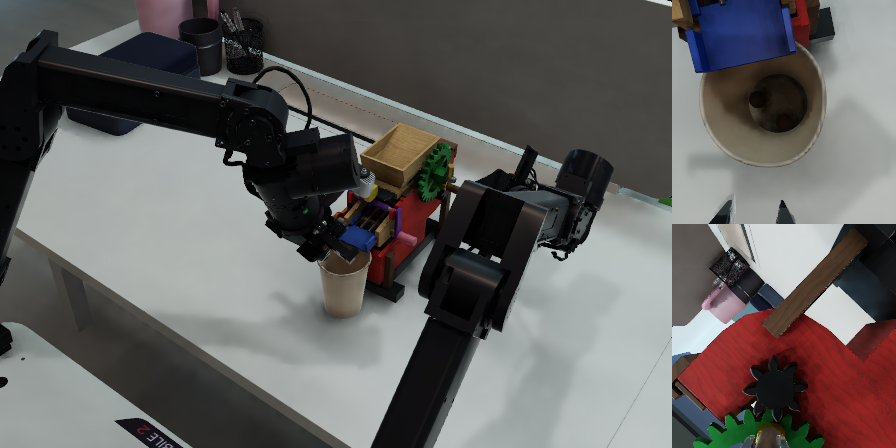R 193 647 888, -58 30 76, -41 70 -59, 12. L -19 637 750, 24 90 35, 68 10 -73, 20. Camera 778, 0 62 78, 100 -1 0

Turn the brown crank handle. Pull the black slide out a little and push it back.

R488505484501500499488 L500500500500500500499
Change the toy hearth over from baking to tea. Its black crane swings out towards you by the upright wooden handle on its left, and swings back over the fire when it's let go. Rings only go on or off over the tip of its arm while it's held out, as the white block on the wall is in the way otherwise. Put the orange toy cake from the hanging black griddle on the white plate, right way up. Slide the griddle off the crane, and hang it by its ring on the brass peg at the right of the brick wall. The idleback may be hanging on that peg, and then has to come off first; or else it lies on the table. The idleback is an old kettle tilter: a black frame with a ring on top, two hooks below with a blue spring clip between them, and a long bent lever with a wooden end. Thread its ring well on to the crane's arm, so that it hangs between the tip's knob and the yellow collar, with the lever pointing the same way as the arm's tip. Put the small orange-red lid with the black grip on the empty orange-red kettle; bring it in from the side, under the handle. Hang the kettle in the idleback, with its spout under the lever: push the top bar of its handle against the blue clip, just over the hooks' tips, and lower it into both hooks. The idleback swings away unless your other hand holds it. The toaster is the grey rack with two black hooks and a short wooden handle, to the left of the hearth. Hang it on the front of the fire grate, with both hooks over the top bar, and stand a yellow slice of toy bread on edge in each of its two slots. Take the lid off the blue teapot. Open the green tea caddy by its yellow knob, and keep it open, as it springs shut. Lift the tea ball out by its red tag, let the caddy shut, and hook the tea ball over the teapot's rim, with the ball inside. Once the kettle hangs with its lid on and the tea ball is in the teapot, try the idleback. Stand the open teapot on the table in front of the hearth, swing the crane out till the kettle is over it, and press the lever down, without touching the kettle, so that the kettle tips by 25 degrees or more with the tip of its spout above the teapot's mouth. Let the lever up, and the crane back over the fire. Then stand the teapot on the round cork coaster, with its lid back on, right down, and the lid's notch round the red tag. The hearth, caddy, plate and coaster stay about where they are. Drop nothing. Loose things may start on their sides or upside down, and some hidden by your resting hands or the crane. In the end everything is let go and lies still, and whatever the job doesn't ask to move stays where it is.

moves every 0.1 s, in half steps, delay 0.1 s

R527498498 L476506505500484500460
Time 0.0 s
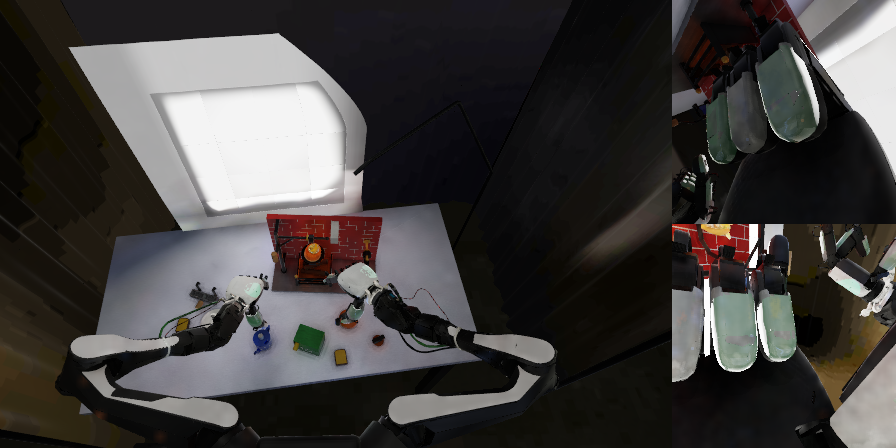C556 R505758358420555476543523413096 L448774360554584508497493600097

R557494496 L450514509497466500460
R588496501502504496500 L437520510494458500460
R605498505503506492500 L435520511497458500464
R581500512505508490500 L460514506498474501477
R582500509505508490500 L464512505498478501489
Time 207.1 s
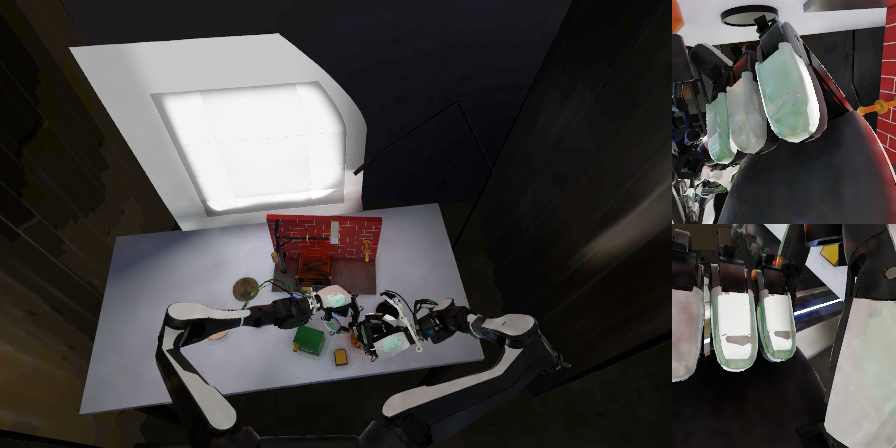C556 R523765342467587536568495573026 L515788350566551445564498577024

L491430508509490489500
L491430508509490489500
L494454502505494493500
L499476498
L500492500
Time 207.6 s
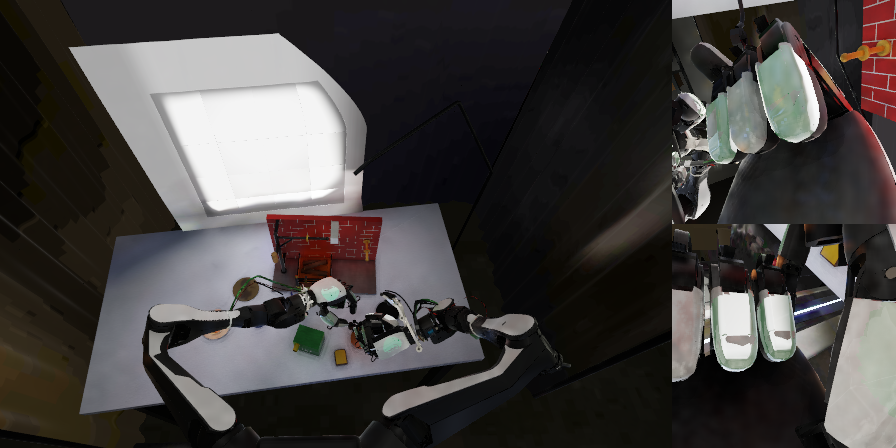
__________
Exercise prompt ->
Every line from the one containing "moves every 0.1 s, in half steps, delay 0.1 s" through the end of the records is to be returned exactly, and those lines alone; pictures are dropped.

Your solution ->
moves every 0.1 s, in half steps, delay 0.1 s

R527498498 L476506505500484500460
Time 0.0 s
C556 R505758358420555476543523413096 L448774360554584508497493600097

R557494496 L450514509497466500460
R588496501502504496500 L437520510494458500460
R605498505503506492500 L435520511497458500464
R581500512505508490500 L460514506498474501477
R582500509505508490500 L464512505498478501489
Time 207.1 s
C556 R523765342467587536568495573026 L515788350566551445564498577024

L491430508509490489500
L491430508509490489500
L494454502505494493500
L499476498
L500492500
Time 207.6 s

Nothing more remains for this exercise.